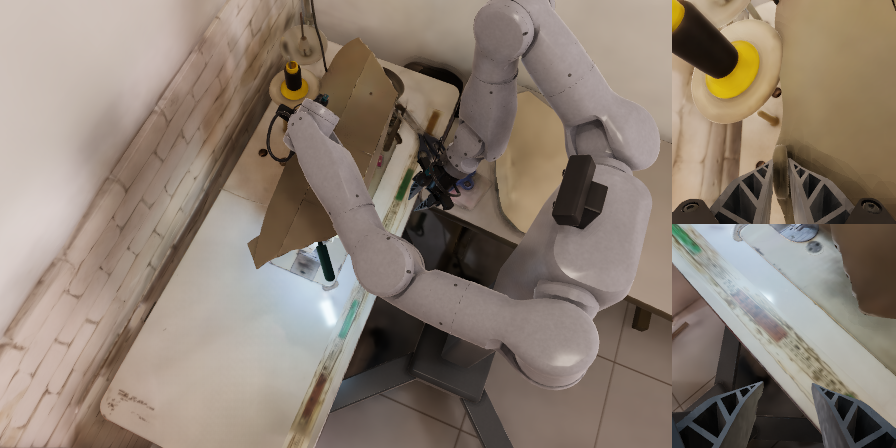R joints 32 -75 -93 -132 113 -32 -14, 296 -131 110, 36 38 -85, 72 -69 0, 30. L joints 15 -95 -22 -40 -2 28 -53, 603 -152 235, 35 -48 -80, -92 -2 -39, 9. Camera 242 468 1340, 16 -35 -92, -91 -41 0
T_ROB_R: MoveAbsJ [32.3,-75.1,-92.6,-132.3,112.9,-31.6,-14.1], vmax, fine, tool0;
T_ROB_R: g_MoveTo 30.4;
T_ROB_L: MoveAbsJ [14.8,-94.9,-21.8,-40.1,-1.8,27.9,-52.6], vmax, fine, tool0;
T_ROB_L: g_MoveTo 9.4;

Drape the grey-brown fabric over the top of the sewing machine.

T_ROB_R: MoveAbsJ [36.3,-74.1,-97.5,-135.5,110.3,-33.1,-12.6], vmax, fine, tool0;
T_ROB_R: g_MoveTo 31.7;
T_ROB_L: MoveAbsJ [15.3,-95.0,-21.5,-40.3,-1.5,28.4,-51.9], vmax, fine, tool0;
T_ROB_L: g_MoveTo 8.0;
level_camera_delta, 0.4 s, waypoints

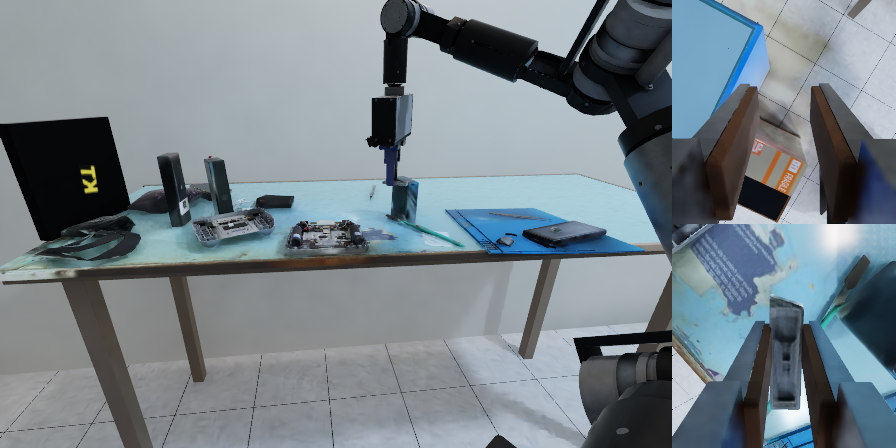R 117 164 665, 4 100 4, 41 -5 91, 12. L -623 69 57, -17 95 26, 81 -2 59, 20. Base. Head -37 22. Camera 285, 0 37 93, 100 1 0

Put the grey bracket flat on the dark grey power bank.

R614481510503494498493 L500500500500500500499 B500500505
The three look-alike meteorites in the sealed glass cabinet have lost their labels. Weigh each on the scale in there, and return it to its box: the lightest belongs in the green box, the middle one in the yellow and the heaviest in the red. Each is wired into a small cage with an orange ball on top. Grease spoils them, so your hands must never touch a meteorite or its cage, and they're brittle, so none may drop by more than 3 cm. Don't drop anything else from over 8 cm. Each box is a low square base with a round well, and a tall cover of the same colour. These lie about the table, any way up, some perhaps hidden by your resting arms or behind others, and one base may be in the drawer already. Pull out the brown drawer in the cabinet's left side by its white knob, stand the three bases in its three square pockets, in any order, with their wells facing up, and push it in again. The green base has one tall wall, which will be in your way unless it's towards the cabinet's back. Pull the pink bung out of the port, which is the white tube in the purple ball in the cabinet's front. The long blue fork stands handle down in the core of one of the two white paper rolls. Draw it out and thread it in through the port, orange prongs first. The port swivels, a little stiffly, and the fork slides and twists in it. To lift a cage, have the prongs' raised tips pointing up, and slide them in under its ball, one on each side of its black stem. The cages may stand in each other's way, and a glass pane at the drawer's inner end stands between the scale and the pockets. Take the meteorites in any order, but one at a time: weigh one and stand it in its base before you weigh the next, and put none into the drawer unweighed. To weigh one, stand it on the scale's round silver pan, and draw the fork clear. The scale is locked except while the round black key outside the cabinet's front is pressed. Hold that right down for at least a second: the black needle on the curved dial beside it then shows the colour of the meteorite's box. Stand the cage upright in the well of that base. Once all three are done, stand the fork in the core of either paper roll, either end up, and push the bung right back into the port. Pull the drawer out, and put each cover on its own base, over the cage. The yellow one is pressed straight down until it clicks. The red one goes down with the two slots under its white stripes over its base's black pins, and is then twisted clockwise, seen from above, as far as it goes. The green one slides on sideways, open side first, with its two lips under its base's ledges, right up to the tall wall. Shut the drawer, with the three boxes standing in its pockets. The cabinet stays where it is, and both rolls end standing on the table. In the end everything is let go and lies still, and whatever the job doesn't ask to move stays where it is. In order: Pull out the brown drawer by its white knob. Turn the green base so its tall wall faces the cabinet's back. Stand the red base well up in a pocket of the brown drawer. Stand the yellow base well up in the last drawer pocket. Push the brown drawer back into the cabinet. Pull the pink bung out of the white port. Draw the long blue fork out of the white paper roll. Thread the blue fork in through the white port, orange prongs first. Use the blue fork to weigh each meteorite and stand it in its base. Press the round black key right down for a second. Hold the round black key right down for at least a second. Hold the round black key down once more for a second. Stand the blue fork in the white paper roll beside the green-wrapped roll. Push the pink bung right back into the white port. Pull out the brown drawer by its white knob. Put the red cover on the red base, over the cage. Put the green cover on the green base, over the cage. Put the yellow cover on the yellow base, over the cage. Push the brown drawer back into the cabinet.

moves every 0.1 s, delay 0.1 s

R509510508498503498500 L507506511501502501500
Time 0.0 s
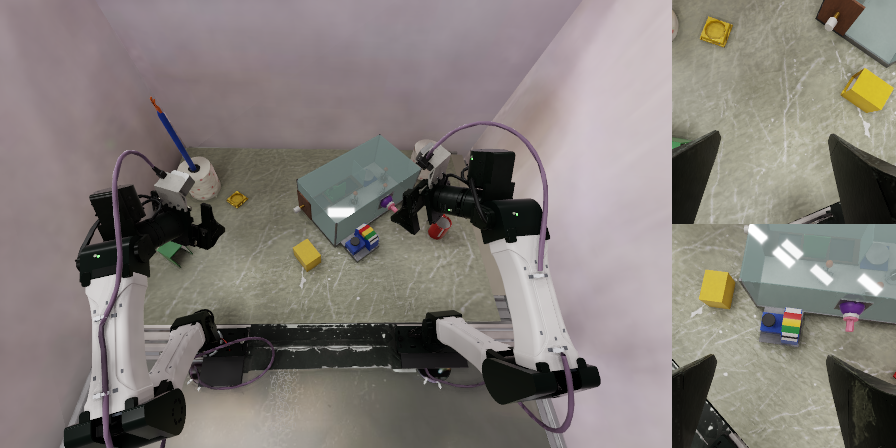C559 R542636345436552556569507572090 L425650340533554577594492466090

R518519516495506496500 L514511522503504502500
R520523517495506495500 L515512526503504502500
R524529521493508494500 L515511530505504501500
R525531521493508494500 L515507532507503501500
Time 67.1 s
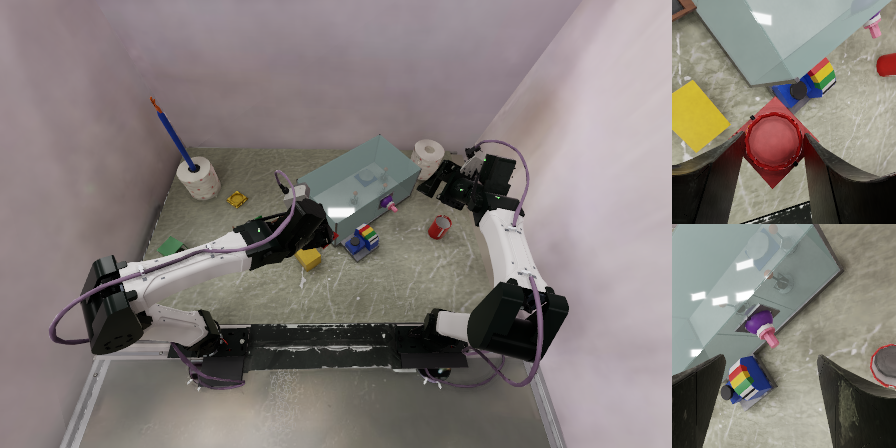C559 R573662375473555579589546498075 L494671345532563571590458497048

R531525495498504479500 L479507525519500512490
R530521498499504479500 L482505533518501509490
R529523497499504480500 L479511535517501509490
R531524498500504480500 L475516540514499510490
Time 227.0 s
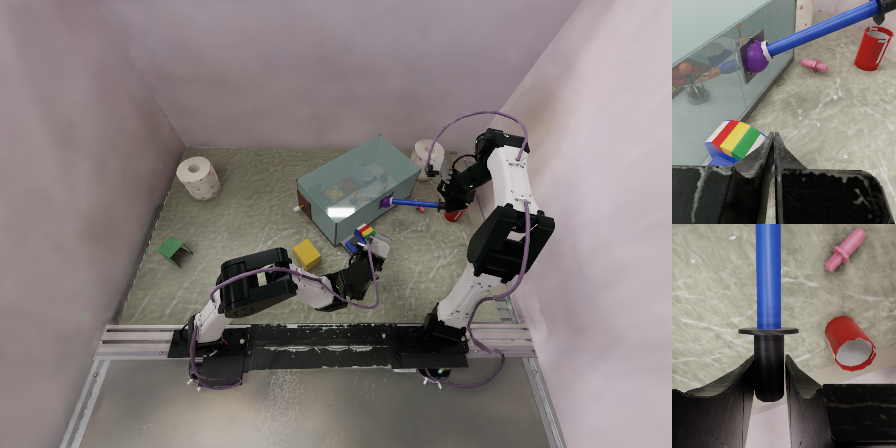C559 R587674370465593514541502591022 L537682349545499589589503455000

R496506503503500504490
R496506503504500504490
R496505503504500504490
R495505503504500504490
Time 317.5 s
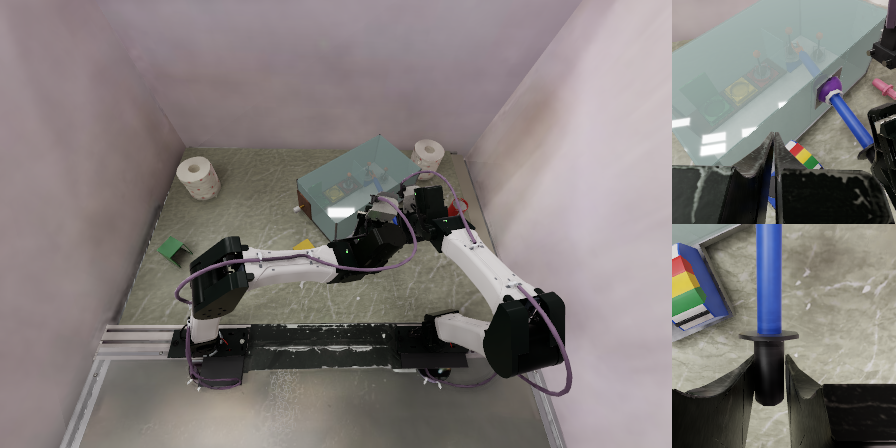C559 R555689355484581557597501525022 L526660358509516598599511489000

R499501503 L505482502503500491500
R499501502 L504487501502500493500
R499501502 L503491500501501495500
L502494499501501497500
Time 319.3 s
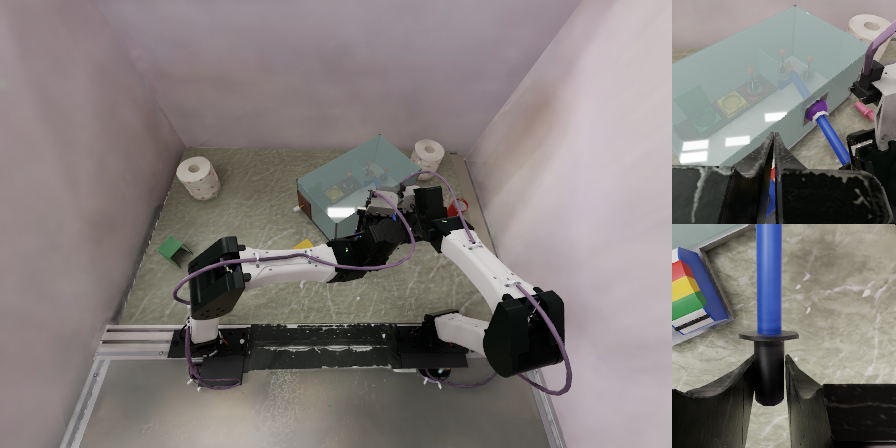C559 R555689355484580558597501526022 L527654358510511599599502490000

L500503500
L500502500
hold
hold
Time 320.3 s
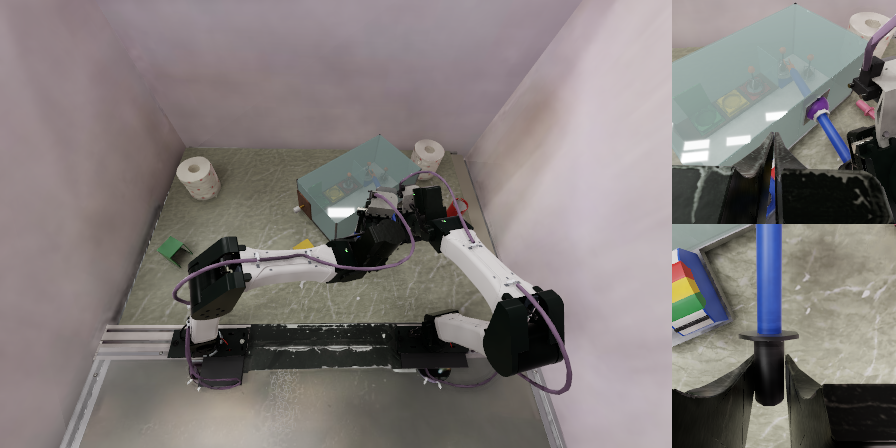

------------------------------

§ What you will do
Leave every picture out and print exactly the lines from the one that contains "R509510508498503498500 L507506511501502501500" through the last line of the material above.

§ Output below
R509510508498503498500 L507506511501502501500
Time 0.0 s
C559 R542636345436552556569507572090 L425650340533554577594492466090

R518519516495506496500 L514511522503504502500
R520523517495506495500 L515512526503504502500
R524529521493508494500 L515511530505504501500
R525531521493508494500 L515507532507503501500
Time 67.1 s
C559 R573662375473555579589546498075 L494671345532563571590458497048

R531525495498504479500 L479507525519500512490
R530521498499504479500 L482505533518501509490
R529523497499504480500 L479511535517501509490
R531524498500504480500 L475516540514499510490
Time 227.0 s
C559 R587674370465593514541502591022 L537682349545499589589503455000

R496506503503500504490
R496506503504500504490
R496505503504500504490
R495505503504500504490
Time 317.5 s
C559 R555689355484581557597501525022 L526660358509516598599511489000

R499501503 L505482502503500491500
R499501502 L504487501502500493500
R499501502 L503491500501501495500
L502494499501501497500
Time 319.3 s
C559 R555689355484580558597501526022 L527654358510511599599502490000

L500503500
L500502500
hold
hold
Time 320.3 s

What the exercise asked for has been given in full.